Should You Worry About Willis Lease Finance Corporation’s (NASDAQ:WLFC) ROCE?

Today we’ll look at Willis Lease Finance Corporation (NASDAQ:WLFC) and reflect on its potential as an investment. Specifically, we’ll consider its Return On Capital Employed (ROCE), since that will give us an insight into how efficiently the business can generate profits from the capital it requires.

First up, we’ll look at what ROCE is and how we calculate it. Then we’ll compare its ROCE to similar companies. And finally, we’ll look at how its current liabilities are impacting its ROCE.

What is Return On Capital Employed (ROCE)?

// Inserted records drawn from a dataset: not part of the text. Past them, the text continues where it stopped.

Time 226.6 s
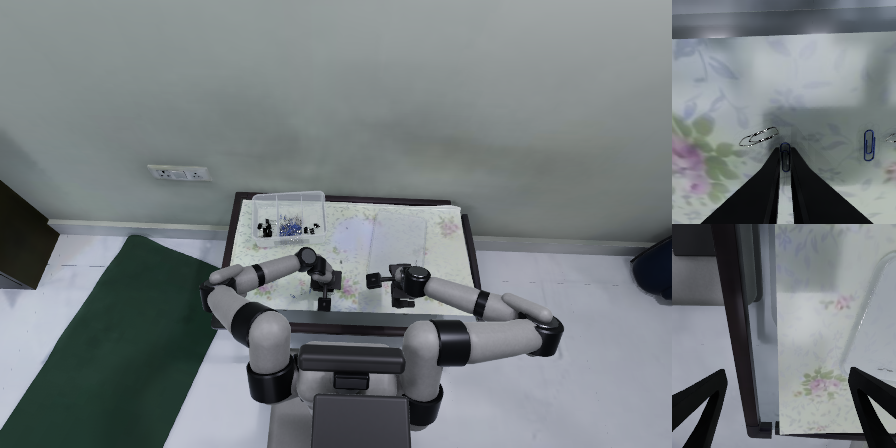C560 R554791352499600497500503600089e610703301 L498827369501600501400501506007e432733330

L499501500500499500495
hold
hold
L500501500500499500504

ROCE measures the amount of pre-tax profits a company can generate from the capital employed in its business. All else being equal, a better business will have a higher ROCE. Ultimately, it is a useful but imperfect metric. Author Edwin Whiting says to be careful when comparing the ROCE of different businesses, since ‘No two businesses are exactly alike.’

So, How Do We Calculate ROCE?

Analysts use this formula to calculate return on capital employed:

Return on Capital Employed = Earnings Before Interest and Tax (EBIT) ÷ (Total Assets – Current Liabilities)

Or for Willis Lease Finance:

0.054 = US$98m ÷ (US$2.0b – US$130m) (Based on the trailing twelve months to September 2018.)

So, Willis Lease Finance has an ROCE of 5.4%.

See our latest analysis for Willis Lease Finance

Does Willis Lease Finance Have A Good ROCE?

One way to assess ROCE is to compare similar companies. Using our data, Willis Lease Finance’s ROCE appears to be significantly below the 7.9% average in the Trade Distributors industry. This performance is not ideal, as it suggests the company may not be deploying its capital as effectively as some competitors. Regardless of how Willis Lease Finance stacks up against its industry, its ROCE in absolute terms is quite low (not much higher than a bank account). It is likely that there are more attractive prospects out there.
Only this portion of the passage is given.